A beloved Hollywood studio has given its decades-old mascot a sleek makeover, and honestly, it really is not worth the negative reaction it has received on social media. But hey, haters gonna hate. It matters not because MGM now has a new-ish look.
MGM has officially replaced their long-standing lion logo, which has gone by the name “Leo” for decades now. The real Leo the Lion—which has actually been eight different lions since 1916—is now a CG-animated lion. You can check out the flashy new logo in the tweet below:
The new logo looks fantastic, but predictably, some fans have complaints and have made sure we all know what they are. It was unavoidable. People really don’t like change, even if it does not affect them at all. Here is a good example, just in case you are curious:
Being a major movie studio, MGM and its films are constantly in the news. No Time to Die‘s many delays have guaranteed that. But this is really big news. Like, Gina-Carano-getting-fired big news without that same level of verbal abuse and vitriol. But this is a HUGE change, one that many didn’t expect or deem necessary. MGM, on the other hand, has been planning this for quite a while. The new logo was originally set to debut in front of No Time to Die but was moved around to accommodate the ever-changing, pandemic-impacted release schedule. Now, we will get our first glimpse of it on the big screen this summer. More on that below!
For an idea of just how long the original Leo was used, here’s some brief history: the studio last changed the “Leo” logo back in 1957. The change came after years of lion-switching and logo adjusting. The other seven lions MGM used all had different names, but because audiences seem to enjoy alliteration, the name “Leo” stuck and is now used to refer to any version of the logo.
The names of the other MGM lions are, in order of appearance: Slats, Jackie, Bill, Telly, Coffee, Tanner, and George. The images of these lions were retired by 1957, replaced by the logo that has ushered us into countless MGM films for 64 years. Now, a CG logo has replaced Leo, and purists aren’t super happy.

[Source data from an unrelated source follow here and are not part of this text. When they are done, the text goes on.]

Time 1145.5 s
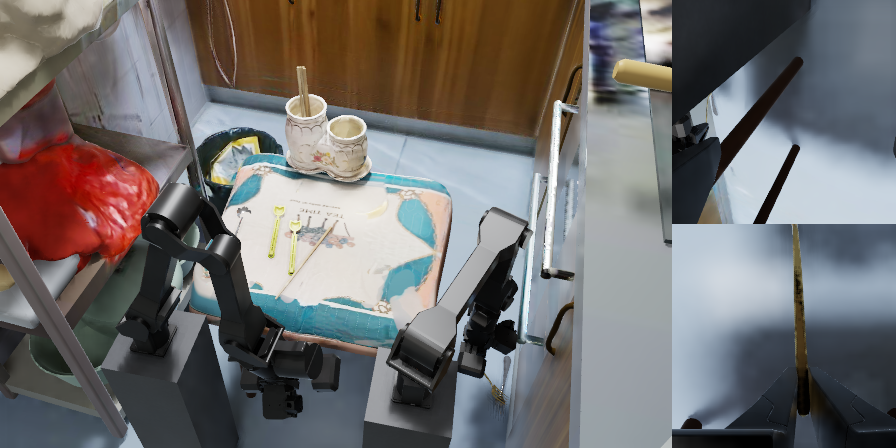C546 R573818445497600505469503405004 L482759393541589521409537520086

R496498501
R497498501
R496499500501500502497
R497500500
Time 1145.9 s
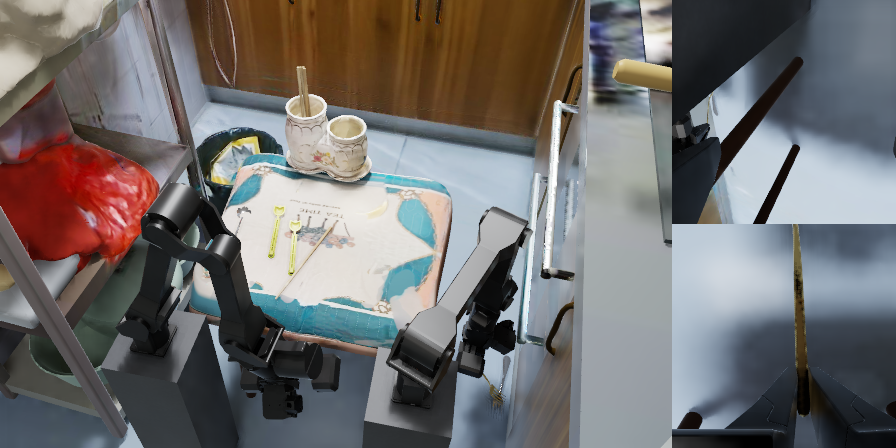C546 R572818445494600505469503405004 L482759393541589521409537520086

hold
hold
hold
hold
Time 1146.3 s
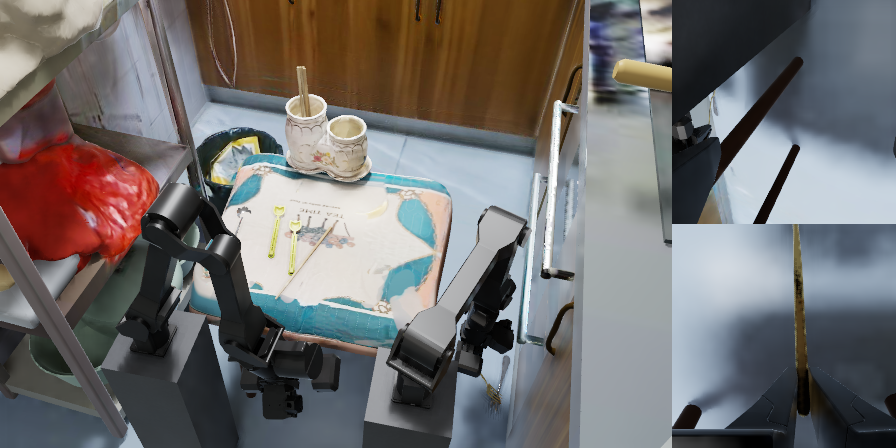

Polish-American painter and Paramount Studios art director Lionel S. Reiss created the original MGM logo. At the time, Reiss was primarily known for art inspired by his Jewish heritage, but his credited work on Leo has been just as important to his legacy.
It will be interesting to see how audiences continue to respond to the change. If they even notice, honestly. The reaction so far has been decidedly mixed, but MGM seems comfortable and confident in their decision to release the logo early. But the people involved with changing the mascot did a bang-up job making it look as realistic as they could, and only eagle-eyed viewers will be able to catch every visual adjustment.
You can catch the new-and-improved Leo the lion on the big screen when the Channing Tatum-led comedy Dog hits theaters in July.